A federal judge cannot tell the CFP Board how to enforce its rules on how designation holders describe their compensation.
That's the upshot of U.S. District Judge Richard Leon's ruling throwing out a controversial lawsuit brought by two Florida financial planners against the Certified Financial Planner Board of Standards Inc. on July 6. On Tuesday,
Mr. Leon's decision was made public.
“The contractual relationship between CFPB and its certificants, such as plaintiffs here, permits CFPB to enforce the standards that it sets through certain disciplinary procedures,” Mr. Leon wrote. “In reviewing a disciplinary action by a private organization, courts do not 'second guess' the organization's interpretation of its own rules or its evaluation of the evidence.”
The
suit was filed in 2013 by Jeffrey and Kimberly Camarda, married financial planners who are managing members of Camarda Financial Advisors.
They accused the CFP Board of breach of contract, unfair competition and false advertising under the Lanham Act in relation to the CFP Board's bringing a disciplinary case against them for inappropriately calling themselves fee-only advisers.
The Camardas failed to make their case on each of their causes of action, according to Mr. Leon.
(More: "Camardas: None of the 70,000 CFPs are entitled to their day in court")
The CFP Board did not breach its contract with the Camardas because it “followed its own rules throughout the disciplinary proceedings” and did not act in bad faith or with ill will, Mr. Leon wrote.
The CFP Board is a “standards-setting organization” rather than a competitor of the Camardas and “cannot be held liable for unfair competition,” Mr. Leon wrote.

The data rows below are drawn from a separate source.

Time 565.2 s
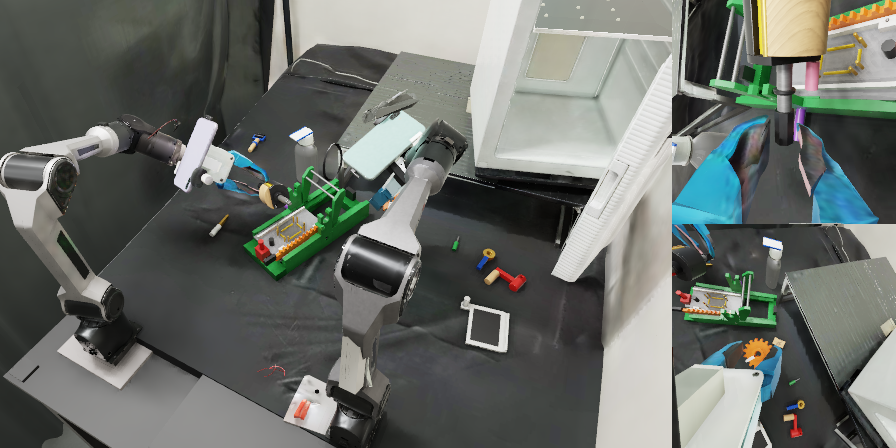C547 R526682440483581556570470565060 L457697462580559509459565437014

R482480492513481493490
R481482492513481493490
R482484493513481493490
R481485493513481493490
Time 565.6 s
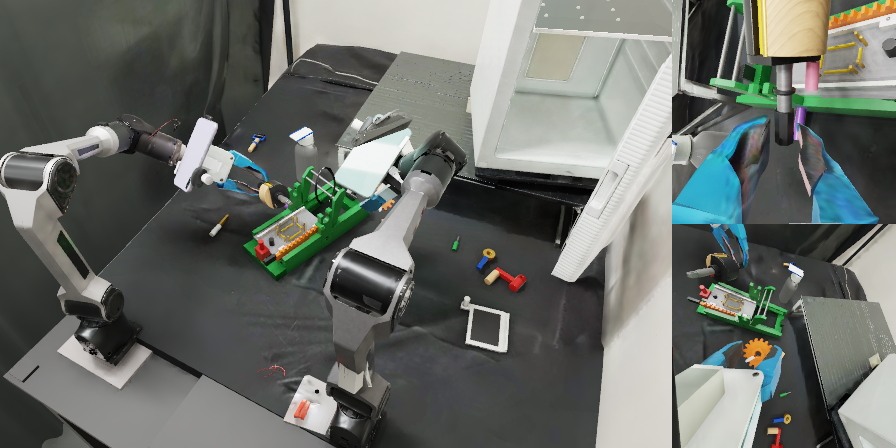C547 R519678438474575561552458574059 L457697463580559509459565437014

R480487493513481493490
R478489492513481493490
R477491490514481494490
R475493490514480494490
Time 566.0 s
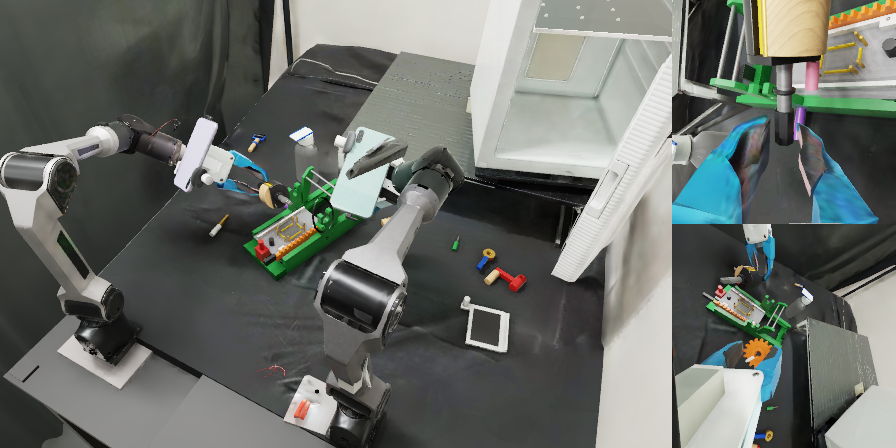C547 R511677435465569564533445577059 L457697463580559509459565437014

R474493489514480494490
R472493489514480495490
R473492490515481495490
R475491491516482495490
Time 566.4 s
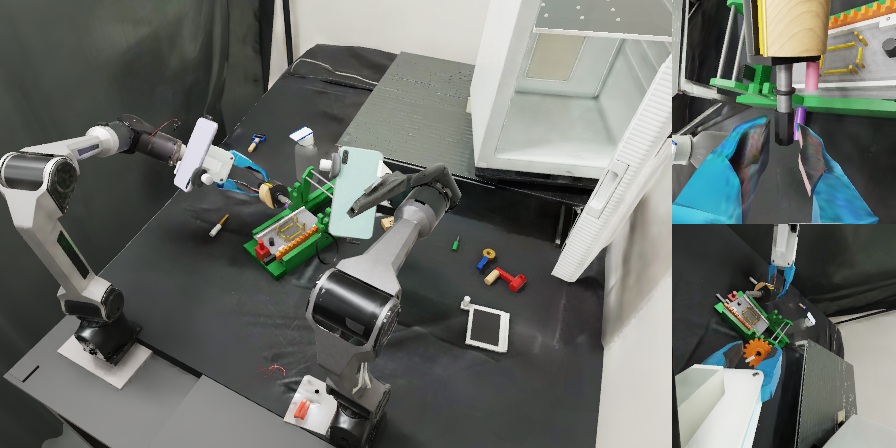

Finally, Mr. Leon held that the CFP Board did not engage in false advertising, when it said it fairly enforces its rules.

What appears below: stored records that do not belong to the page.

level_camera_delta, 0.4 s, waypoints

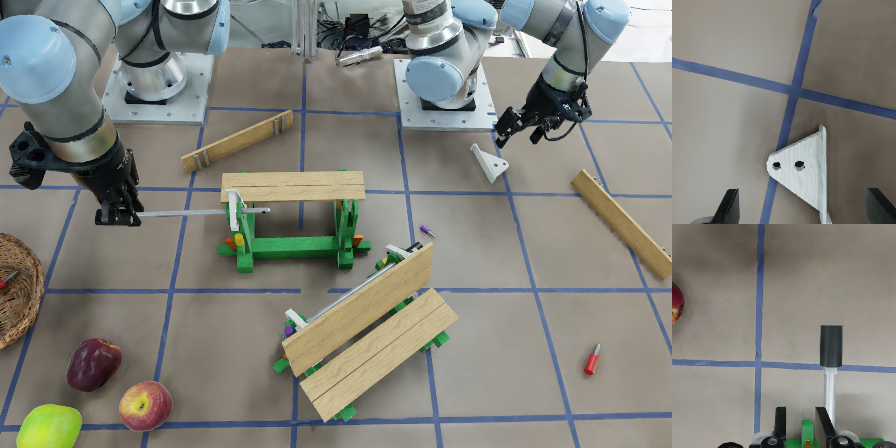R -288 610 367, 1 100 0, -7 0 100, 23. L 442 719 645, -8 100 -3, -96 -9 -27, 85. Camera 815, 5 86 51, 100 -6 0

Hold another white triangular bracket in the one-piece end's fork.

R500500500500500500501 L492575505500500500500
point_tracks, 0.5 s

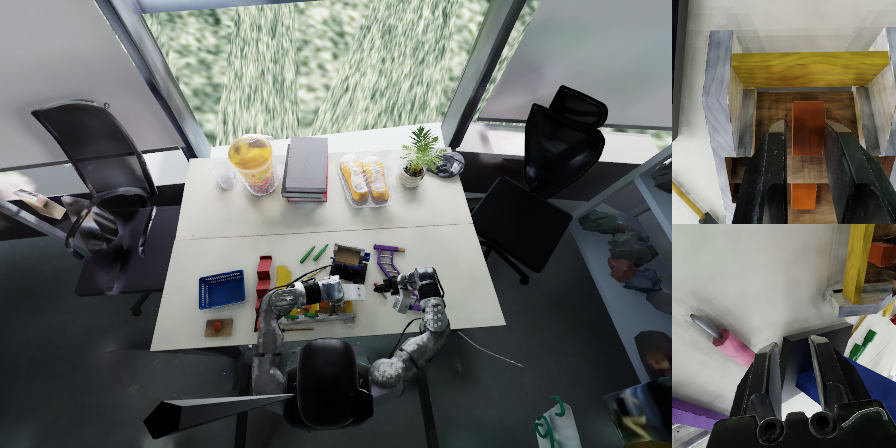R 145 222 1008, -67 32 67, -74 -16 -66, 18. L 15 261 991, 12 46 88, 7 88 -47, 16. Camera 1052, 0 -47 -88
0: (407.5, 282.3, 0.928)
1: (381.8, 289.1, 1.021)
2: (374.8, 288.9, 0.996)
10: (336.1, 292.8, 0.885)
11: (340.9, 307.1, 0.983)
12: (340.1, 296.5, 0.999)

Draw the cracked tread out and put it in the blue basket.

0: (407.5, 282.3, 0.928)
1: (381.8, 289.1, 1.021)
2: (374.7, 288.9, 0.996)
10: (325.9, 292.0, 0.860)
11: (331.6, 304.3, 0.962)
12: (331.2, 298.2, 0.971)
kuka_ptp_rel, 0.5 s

“Put simply, section 43(a) of the Lanham Act was not meant to remedy plaintiffs, like those here, who are unhappy with the outcome of a disciplinary decision of a standards-setting organization,” Mr. Leon wrote.
The Camardas said the decision does not speak to the substance or validity of their case.
“The court may have ruled against us, but it was only due to a reading of the law that none of the more than 70,000 [CFP] certificants are entitled to their day in court if the CFP Board mistreats them during the CFP Board's self-administered internal proceedings or otherwise,” the Camardas said in a statement. “The fact still remains that we were very unfairly treated throughout the entire process, and no one outside of us and the board knows the details.”
The CFP Board said the decision fortifies its adjudication process and protects investors. CFP Board cases are brought before the Disciplinary and Ethics Commission, which is made up of CFPs.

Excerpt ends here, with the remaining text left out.